I remember why adventure games died. Friday / 03.09.07 / 12:15PM / Joe
Spoiler Week continues, now teetering relentlessly towards Chulip.
Chulip is the hardest game in the world.
It's an adventure game, so you have to figure things out by exploring. It wouldn't be so bad if the game didn't insist on punishing you for exploring...
And even that wouldn't be so bad if the game didn't have an antiquated save system, where you can only save in certain locations. This game is rough.
This is why adventure games died... because we all got tired of the endless trial-and-error with little to no clues. If you need a hint book to get through the game - and I mean you need it to figure stuff out, not just using it to find sidebar quests or hidden junk - you end up feeling like you're reading an interactive novel, not playing a game.

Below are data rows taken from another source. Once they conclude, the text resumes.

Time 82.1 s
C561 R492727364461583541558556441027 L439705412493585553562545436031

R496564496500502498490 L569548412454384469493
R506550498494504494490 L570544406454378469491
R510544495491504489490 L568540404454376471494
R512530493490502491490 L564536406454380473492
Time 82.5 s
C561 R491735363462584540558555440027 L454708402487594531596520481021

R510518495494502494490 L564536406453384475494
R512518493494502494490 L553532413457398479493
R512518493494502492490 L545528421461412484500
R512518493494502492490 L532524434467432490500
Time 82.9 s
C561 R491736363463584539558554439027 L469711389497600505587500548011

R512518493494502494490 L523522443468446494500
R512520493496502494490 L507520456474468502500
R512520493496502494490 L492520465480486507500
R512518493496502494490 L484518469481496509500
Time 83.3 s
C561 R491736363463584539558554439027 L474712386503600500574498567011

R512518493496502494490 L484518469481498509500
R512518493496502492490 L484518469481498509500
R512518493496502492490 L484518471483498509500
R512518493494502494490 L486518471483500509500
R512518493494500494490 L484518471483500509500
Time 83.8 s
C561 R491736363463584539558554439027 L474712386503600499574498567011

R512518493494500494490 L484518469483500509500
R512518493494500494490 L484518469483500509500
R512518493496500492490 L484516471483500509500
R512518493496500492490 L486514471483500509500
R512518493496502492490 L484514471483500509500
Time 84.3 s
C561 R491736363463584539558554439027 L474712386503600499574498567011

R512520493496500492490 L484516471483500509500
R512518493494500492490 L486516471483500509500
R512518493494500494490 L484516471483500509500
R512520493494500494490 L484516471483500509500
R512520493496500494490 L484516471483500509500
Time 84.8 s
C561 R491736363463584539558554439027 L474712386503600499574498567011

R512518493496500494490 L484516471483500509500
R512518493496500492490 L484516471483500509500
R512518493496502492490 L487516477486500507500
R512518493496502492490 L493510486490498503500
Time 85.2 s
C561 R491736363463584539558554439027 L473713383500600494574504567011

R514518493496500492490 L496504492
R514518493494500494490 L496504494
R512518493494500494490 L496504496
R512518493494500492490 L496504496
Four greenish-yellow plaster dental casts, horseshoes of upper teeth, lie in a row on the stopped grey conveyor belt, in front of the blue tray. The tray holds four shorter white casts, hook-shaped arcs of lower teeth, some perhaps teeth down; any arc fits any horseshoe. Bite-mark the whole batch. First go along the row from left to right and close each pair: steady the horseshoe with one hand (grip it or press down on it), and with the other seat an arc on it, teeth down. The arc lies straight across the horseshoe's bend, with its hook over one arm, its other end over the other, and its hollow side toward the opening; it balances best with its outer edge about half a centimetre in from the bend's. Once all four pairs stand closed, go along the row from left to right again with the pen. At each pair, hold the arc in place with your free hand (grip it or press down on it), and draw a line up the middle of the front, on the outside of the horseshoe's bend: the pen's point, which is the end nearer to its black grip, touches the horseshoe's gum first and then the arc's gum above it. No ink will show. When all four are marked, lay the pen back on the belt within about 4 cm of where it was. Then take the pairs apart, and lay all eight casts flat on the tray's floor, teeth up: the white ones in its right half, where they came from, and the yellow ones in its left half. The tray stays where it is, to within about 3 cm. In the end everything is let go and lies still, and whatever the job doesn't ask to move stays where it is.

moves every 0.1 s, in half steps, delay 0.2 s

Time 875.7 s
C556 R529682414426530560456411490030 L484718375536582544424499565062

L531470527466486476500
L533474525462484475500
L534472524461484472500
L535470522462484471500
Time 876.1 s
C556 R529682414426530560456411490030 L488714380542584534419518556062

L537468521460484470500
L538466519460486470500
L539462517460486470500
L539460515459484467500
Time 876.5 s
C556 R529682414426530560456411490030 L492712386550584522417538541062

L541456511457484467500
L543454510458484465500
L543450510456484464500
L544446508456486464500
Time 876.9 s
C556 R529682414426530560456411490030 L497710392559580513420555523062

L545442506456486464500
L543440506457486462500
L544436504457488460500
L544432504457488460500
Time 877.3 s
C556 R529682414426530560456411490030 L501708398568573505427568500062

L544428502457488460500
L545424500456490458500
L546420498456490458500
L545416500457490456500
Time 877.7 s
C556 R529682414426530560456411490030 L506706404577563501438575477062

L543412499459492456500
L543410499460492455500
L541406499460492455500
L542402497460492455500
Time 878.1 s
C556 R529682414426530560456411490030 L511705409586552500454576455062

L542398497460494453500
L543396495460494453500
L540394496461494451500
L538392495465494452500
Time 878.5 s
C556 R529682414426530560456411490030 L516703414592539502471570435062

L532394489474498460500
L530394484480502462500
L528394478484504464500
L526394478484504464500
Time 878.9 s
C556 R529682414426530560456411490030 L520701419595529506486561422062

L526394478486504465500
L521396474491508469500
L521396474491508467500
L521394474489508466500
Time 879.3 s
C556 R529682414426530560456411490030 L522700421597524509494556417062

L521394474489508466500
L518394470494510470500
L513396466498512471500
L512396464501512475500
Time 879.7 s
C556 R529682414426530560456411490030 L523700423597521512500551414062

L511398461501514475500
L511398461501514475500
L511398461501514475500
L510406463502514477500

Sam and Max had stuff in it that made no sense, or requirements that you were just too likely to keep missing. I never would have discovered that their office is two screens long on my own. Never. There's nothing to make you think that you can walk to the right and push the background to reveal a storage closet (which contains an absolutely necessary item.) Either you got lucky and discovered it on your own, or you looked it up in the hint book seven hours later. And that's not even a truly egregious example, just the first one I could recall.
Even Animal Crossing was like this... how would anybody ever had figured out the Perfect Town crap without getting the info from an online guide?
All the adventure games of the classic era had stuff like that in them, but where they deviate from Chulip is that they didn't kill you over it.
Chulip is also really bad about giving good hints. Or at least, it's really uneven about it.
The basic grind of the game has you kissing people to add to your heart strength. Most of the kissable citizens are found in underground holes. You look in the hole and you get a short clue about what this person likes or wants before they'll accept a kiss. These folks only come out of their holes at certain times of the day, but most of them don't say when that will be. All you know is that, when they do show up, they will walk around for a few moments, animating I'm Pissed Off, which means you can't get near them... except for a split second when they animate little happy music notes: the Kissing Moment.
So you probably don't know when you will see them so you can kiss them. You might have an idea about when you should go for the kiss, or you might not. And even if you do see them, they may very well not ever give you the Kissing Moment, either because their shtick is tied into something else you haven't done yet, or just due to complete random happenstance.
Example: Mr. Apollo takes off like a rocket every day around 1pm. He's one of the few who tells you his time. Your only chance to kiss me occurs when he lands, and lands correctly. If he lands on his head, he goes right into pissy mode and attacks you. Whether or not he lands correctly is a coin flip. I have parked myself near his hole at least twenty times, and I only saw him land it once. And I missed the kiss anyway.
Example 2: Dr. Fill bounces out of his hole on springy shoes sometime in the middle of the night, but he will not allow a kiss until a (seemingly) unrelated storyline event happens (Mrs. Plum loses her teeth). Before that, he remains completely unapproachable, not that you'd know any of this from the supposed hints.
Then there's the stone tiger guy who runs the bathhouse. In order to get his kiss, you have to pay 200z to gain entry to the male side of the bath sometime after 6pm. After undressing, you have to use the faucets in the following order: right, left, right, left. Then you have to stand on a bucket and trigger a silly balancing animation. Then you get in the tub until your eyes shock open in surprise, at which point you can kiss the tiger guy. Now where is the hint system to explain that to me?
Beyond that, there's another underground character (Turtle Boy) who has a 50/50 shot at allowing a kiss, but only if you're undressed... so his Kissing Moment is contingent on doing the 200z bathhouse trip and then sneaking outside while still nearly-naked.
And don't even get me started on the arcane guesswork required to kiss Dr. Dandy.
Not all of the game is this bad, just enough that it really inhibits your fun value. On one hand, the game expects you to explore to find the solution to all the various puzzles... but on the other, it will slaughter your soul and make you replay for hours if you're not careful about it. Especially in the beginning (because your heart meter is low), which is a game-killing sin.
How do I know all of these tricks, by the way? Because I gave up and started peeking through the strategy guide that inhabits the back half of the Chulip manual. I'm having a lot more fun now, because I at least have some guidance as to what the hell is going on.
I've always said that going to FAQs and guides is a renter's cop-out and does nothing but speed-play you into a joyless experience. The underlying premise to that is that it only applies when the game is good... well-designed with in-game hints, a logical task progression, and its own internal logic.
When the game is fundamentally flawed in the way that Chulip is, however, all bets are off. Without that strategy guide (which is kinda vague anyway), there is no gamer out there who stands a chance in hell of finishing the game.